SPOJ 题目694 Distinct Substrings（后缀数组，求不同的子串个数）

DISUBSTR - Distinct Substrings

no tags

Given a string, we need to find the total number of its distinct substrings.

Input

T- number of test cases.

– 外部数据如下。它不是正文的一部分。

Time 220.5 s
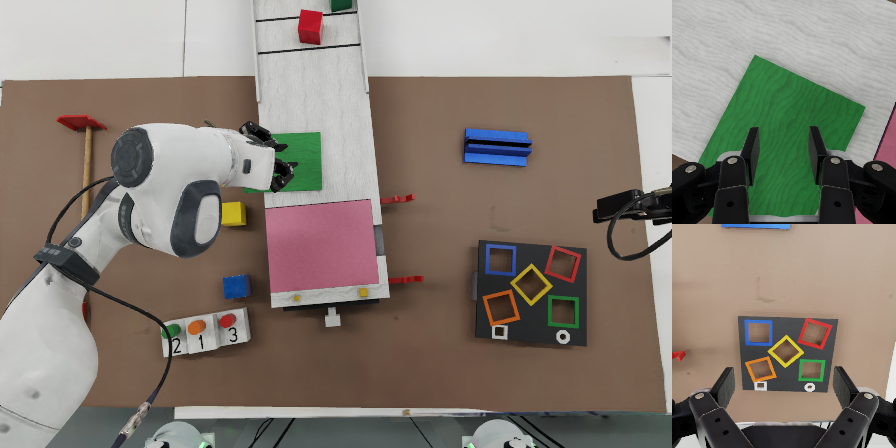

T<=20;

Each test case consists of one string, whose length is <= 1000

Output

For each test case output one number saying the number of distinct substrings.

Example

Sample Input:

2

CCCCC

ABABA
Sample Output:

5

9
Explanation for the testcase with string ABABA:

len=1 : A,B

len=2 : AB,BA

len=3 : ABA,BAB

len=4 : ABAB,BABA

len=5 : ABABA

Thus, total number of distinct substrings is 9.



ac代码

#include<stdio.h>
#include<string.h>
#include<algorithm>
#include<iostream>
using namespace std;
int s[2002];
char str[2002];
int sa[2002],t1[2002],t2[2002],c[2002];
int rank[2002],height[2002];
void build_sa(int s[],int n,int m)
{
int i,j,p,*x=t1,*y=t2;
for(i=0;i<m;i++)
c[i]=0;
for(i=0;i<n;i++)
c[x[i]=s[i]]++;
for(i=1;i<m;i++)
c[i]+=c[i-1];
for(i=n-1;i>=0;i--)
sa[--c[x[i]]]=i;
for(j=1;j<=n;j<<=1)
{
p=0;
for(i=n-j;i<n;i++)
y[p++]=i;
for(i=0;i<n;i++)
if(sa[i]>=j)
y[p++]=sa[i]-j;
for(i=0;i<m;i++)
c[i]=0;
for(i=0;i<n;i++)
c[x[y[i]]]++;
for(i=1;i<m;i++)
c[i]+=c[i-1];
for(i=n-1;i>=0;i--)
sa[--c[x[y[i]]]]=y[i];
swap(x,y);
p=1;
x[sa[0]]=0;
for(i=1;i<n;i++)
x[sa[i]]=y[sa[i-1]]==y[sa[i]]&&y[sa[i-1]+j]==y[sa[i]+j]?p-1:p++;
if(p>=n)
break;
m=p;
}
}
void getHeight(int s[],int n)
{
int i,j,k=0;
for(i=0;i<=n;i++)
rank[sa[i]]=i;
for(i=0;i<n;i++)
{
if(k)
k--;
j=sa[rank[i]-1];
while(s[i+k]==s[j+k])
k++;
height[rank[i]]=k;
}
}
int main()
{
int t;
scanf("%d",&t);
while(t--)
{
int i;
scanf("%s",str);
int len=strlen(str);
for(i=0;i<len;i++)
{
s[i]=str[i];
}
s[len]=0;
build_sa(s,len+1,128);
getHeight(s,len);
long long ans=(len)*(len+1)/2;
for(i=1;i<=len;i++)
{
ans-=height[i];
}
printf("%lld\n",ans);
}
}